«More Like This» in hybris Solr search

Category: Other Author: Rauf ALIEV 5 February 2017 No comments

The MoreLikeThis search component (MLT) enables users to query for documents similar to a document in their result list. Solr has MLT module since version 1.3, but Hybris doesn’t use it at all. I was wondering if it is possible to leverage MLT in hybris and how good the results will be. I managed to create a working prototype, but the apparent simplicity of MLT integration nevertheless obscures some unexpected challenges and problems. I haven’t found a best solution for the task yet as I see it, so but some findings and preliminary results worth spreading in our community to help others go this way. MoreLikeThis component fetches the products with the similar term vectors. A term vector is a data structure that holds a list of all the words that were in the field and the number of times each word was used (excluding words that it considers to be “stop words”). SOLR loops over the fields and retrieves term vectors for each of the fields in the document we’re analyzing. For each of the terms, SOLR finds the field that contains the most instances of the given term and then calculates the score. Then the module selects the top K terms with highest score to form a disjunctive query of these terms. Simply put, it displays the products that have the closest set of top words.

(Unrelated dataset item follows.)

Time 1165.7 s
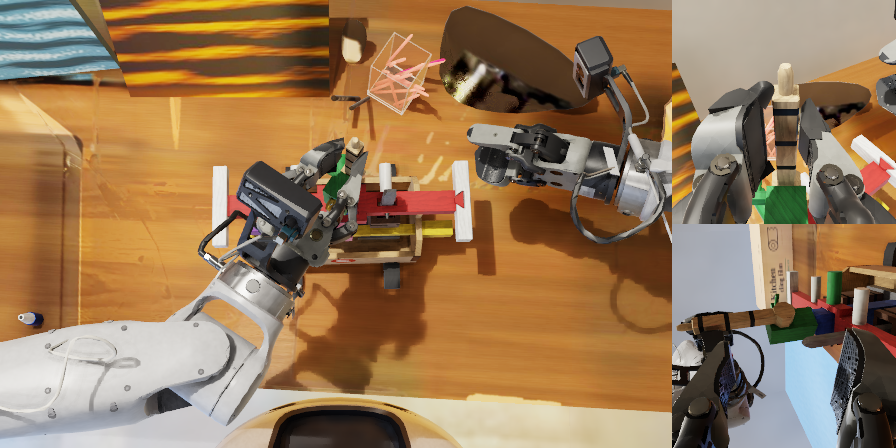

For example, for the product “CAMERA TAPE DIGITAL 90MIN 2PK” the system creates a request:

fulltext_en: Any of these terms:
- 500, 825, 860, camcord, cld, clean, comput, digit, digital8, ideal, line, loss, make, min, mode, perfect, possibl, record, resolut, tape, transfer, v825cld, videotap
category_string_mv: Any of these terms:
- 585
- 604

These words are most frequently used terms in the indexed product attributes. Let’s try to see similar products for DIGITAL CAMERA TRIPOD:

Right window show results for fulltext_en =(1.35, 135, 20.9, 209, adjust, aluminum, anod, attach, bubbl, camera, easi, feet, fold, head, leg, lock, nylon, plate, read, rubber, run, skid, stand, tall, tripod).

Challenges

Fetching recommendations

First, hybris uses SOLR 6.1 and SolrJ library for 6.1. In this version of the library MoreLikeThis is not supported. It means that the library is not able to parse the SOLR response correctly and hybris ignores the section MoreLikeThis completely. hybris is not tested with solrj > 6.1, so it is risky to replace the library with the version 6.3 where these methods are supported. However, if you are able to test it thoroughly, it might be a solution. In my PoC, I use the existing library capabilities to parse the Solr response that is not supported natively. Specifically, I used SolrSearchResult.getSolrObject().getResponse().get(“moreLikeThis”)) to access to the list of recommendations. To set up request parameters, I used

searchQuery.addRawParam("mlt", "true");
searchQuery.addRawParam("mlt.fl", "fulltext_en,catalogVersion,category_string_mv");
searchQuery.addRawParam("mlt.count", "10"); //count of documents in the response
searchQuery.addRawParam("mlt.mindf", "2"); //min document frequency
searchQuery.addRawParam("mlt.mintf", "1"); //min term frequency

Facets

This module is poorly documented, and it seems that faceting had worked before, but in the last versions of Solr they are no longer work with the results provided by the module. Some sources say that it should work if the module is used as a request handler, but it seems that at least in hybris solr 6.1 it is not true. However, you can use (parse) the request generated by MoreLikeThis, and execute it via regular solr select method. In this case the facets will be supported because it is a normal way of fetching data.

Catalog versions

Catalog versions are not supported by MoreLikeThis, because it knows nothing about hybris 🙂 So the recommendations contain the results from both catalog versions. The solution is to filter it before displaying. For the simplest case, with two catalog versions, Online and Staged, it is not rocket science.

Field types

The fields on which to perform MLT must be indexed and of type

string

. MLT is not designed to work with the double values (“similar prices”).

Accuracy issues

Sometimes the algorithm shows some products as similar to the selected one, but from the customer’s perspective the proposed items have nothing in common with the original products. In the video below I demonstrate this case. The smaller the product set, the more likely you will face this situation. The less words are used to describe the products, the less accuracy you will have.